A kind of preparation method of nanometer zirconium nitride powder

technical field

The invention relates to the technical field of preparation of high melting point nitride powder, in particular to a preparation method of nano zirconium nitride powder.

Background technique

Nitride powders with high melting point, high hardness, high chemical stability and excellent electrical and optical properties have attracted widespread attention. The unique physical and chemical properties make these nitrides have a wide range of applications in semiconductor devices, microelectronics, porous ceramics and other fields.

ZrN is a refractory hard compound with high decomposition temperature and good chemical stability, so it has good high temperature resistance, corrosion resistance and wear resistance. It is a good high temperature structural material, superhard tool material and surface protection material. ZrN films have a favored lower-brightness golden color and are suitable for applications where titanium nitride is less suitable for coating, with high corrosion resistance, good smooth surface, and ductility. Widely used in hardware, building materials, sanitary ware and other daily hardware workpieces. It has been widely used in architectural decoration, home appliances, watches, jewelry, mobile phones and other fields, so it has become a research object that the decorative coating industry attaches great importance to.

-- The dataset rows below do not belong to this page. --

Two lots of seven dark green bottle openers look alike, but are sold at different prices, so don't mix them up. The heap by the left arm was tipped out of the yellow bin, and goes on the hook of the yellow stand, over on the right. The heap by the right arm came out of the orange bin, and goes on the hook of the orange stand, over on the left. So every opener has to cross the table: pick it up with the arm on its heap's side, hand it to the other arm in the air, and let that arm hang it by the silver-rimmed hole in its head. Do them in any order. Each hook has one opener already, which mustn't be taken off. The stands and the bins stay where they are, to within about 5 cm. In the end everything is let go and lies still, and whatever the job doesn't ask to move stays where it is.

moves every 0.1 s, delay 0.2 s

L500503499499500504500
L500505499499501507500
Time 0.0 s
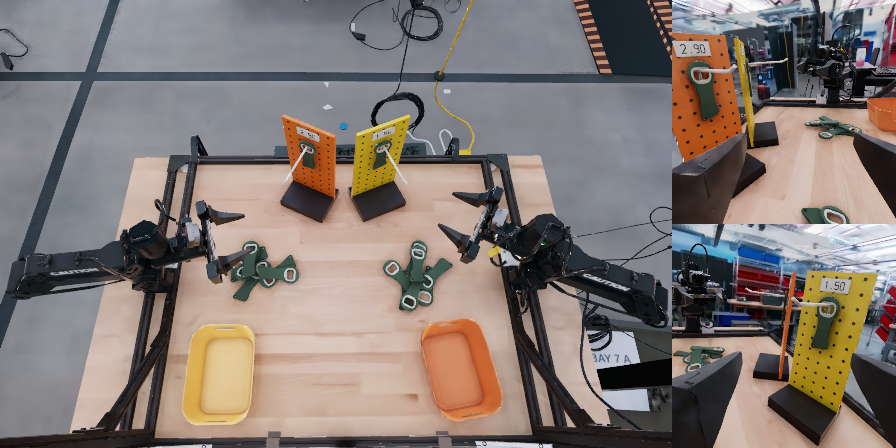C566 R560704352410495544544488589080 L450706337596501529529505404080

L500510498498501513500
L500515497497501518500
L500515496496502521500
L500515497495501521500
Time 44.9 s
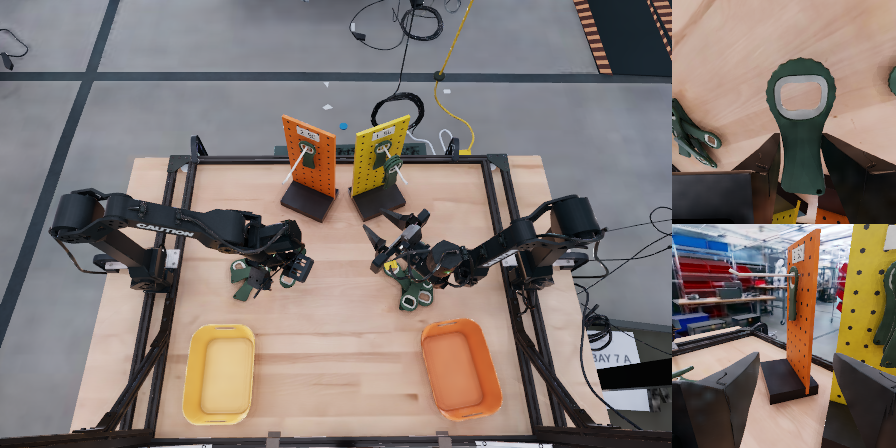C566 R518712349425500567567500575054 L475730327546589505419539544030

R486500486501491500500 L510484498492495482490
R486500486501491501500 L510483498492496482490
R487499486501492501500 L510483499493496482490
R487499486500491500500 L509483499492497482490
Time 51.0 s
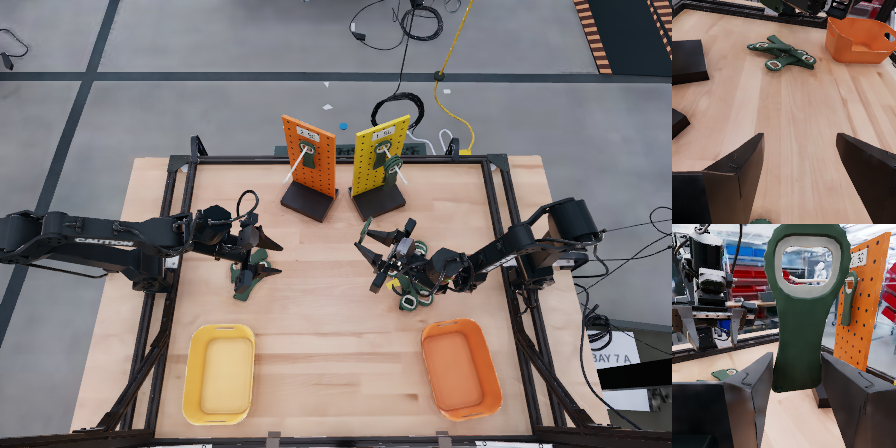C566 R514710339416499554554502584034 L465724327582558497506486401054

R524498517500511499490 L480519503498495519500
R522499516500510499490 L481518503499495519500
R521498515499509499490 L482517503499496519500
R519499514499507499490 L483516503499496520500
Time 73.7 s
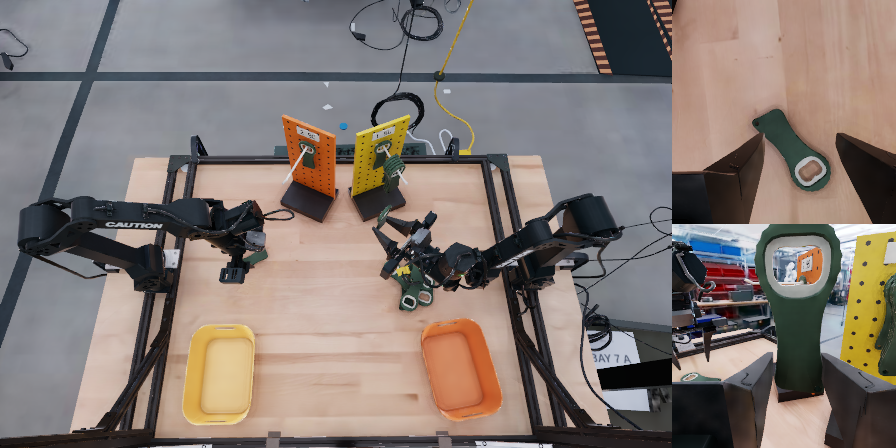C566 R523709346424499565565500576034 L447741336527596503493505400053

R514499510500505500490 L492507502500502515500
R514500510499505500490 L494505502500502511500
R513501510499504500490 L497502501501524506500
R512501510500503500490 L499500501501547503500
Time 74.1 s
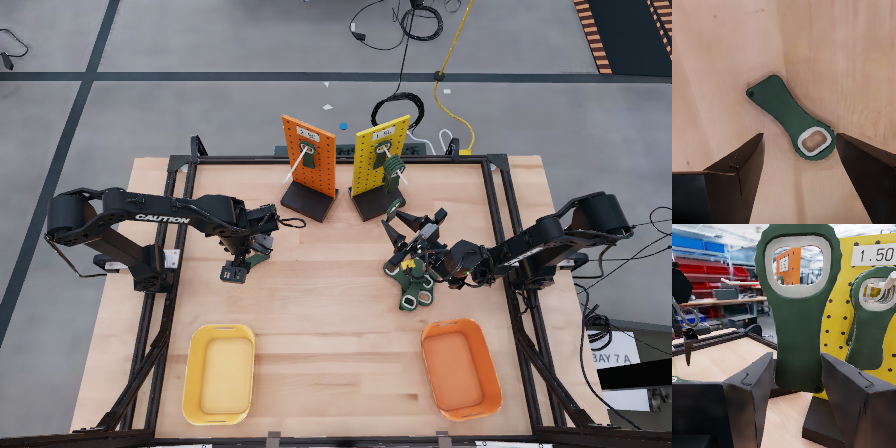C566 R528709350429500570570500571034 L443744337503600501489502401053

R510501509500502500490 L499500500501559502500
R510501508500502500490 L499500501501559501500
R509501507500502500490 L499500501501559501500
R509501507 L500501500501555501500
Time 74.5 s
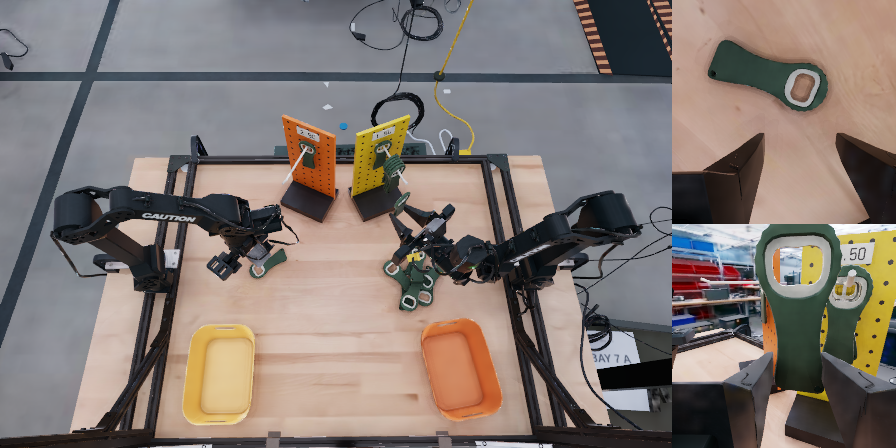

At present, the preparation of zirconium nitride powder mainly includes conventional methods for synthesizing nitrides such as solid-phase reaction synthesis and gas-phase reaction synthesis, among which reduction nitridation method and chemical vapor deposition (CVD) method are commonly used preparation methods. The reductive nitridation method uses ammonia gas and metal oxides as the main raw materials to prepare nitride powder. Chemical vapor deposition (CVD) is to introduce metals and metal volatile compounds (halides or alkyl compounds) from _N2 atmosphere into the reaction chamber and react with _NH3 to obtain nitride crystal grains from the vapor phase, and then aggregate into nitrogen. Compound powder. However, the zirconium nitride powder prepared by the above method also has many shortcomings and defects, such as the need to prepare reactant precursors with suitable size and structure, the purity of the powder obtained by the reaction is not high, and environmental problems are easy to occur.

SUMMARY OF THE INVENTION

In view of the above-mentioned shortcomings such as impure product, difficult reaction control, and uneven particle size distribution in the preparation of zirconium nitride powder, the present invention provides a preparation method of nano-zirconium nitride powder, which has the advantages of simple operation, small product size and the like. It has the advantages of controllable diameter distribution and high purity.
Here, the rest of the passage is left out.